Pour Tolstoï la philosophie est une une thérapeutique de l’âme et un moyen de s’éprouver soi-même par un travail sur soi.

Dans son essai biographique, Joachim Le Floch-Imad nous invite à pénétrer au cœur de la vie et de l’œuvre du grand écrivain russe tout en essayant de résoudre ses apparentes contradictions.

Entretien

« Tolstoï a une approche presque voltairienne de la religion »

Par Samuel Piquet. Publié le 27/06/2023 MARIANNE

Vous avez sous-titré votre ouvrage « Une vie philosophique ». Est-ce parce qu’il est difficile de trouver une cohérence à l’œuvre philosophique de Tolstoï, intimement liée à sa littérature ?
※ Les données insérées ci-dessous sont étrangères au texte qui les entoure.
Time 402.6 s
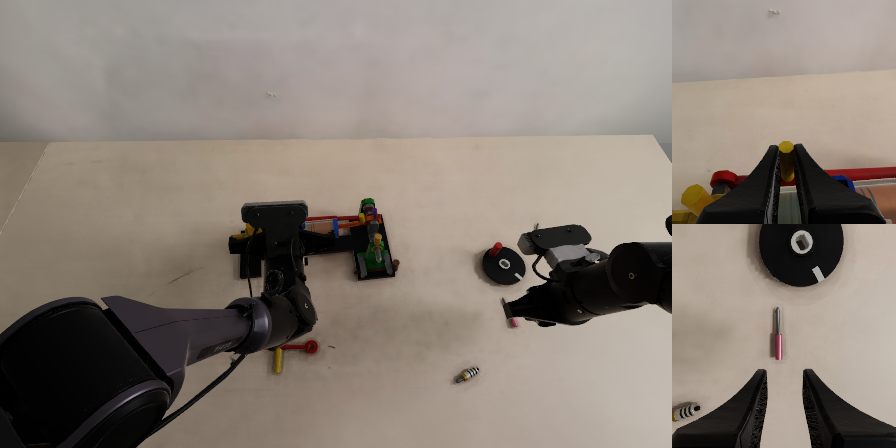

Joachim Le Floch-Imad : Il existe au contraire une profonde unité entre sa personnalité et sa philosophie. Dès sa jeunesse, Tolstoï aspire à l’autoperfectionnement et recherche un sens permettant de dépasser la hantise de la mort. Le sous-titre de mon ouvrage découle du lien intime entre sa création littéraire, son œuvre philosophique et son existence personnelle. Hostile à tout esprit de système et au langage savant de l’abstraction, Tolstoï considère que la philosophie est avant tout une « science de la vie », une thérapeutique de l’âme et un moyen de s’éprouver soi-même grâce à un travail sur soi.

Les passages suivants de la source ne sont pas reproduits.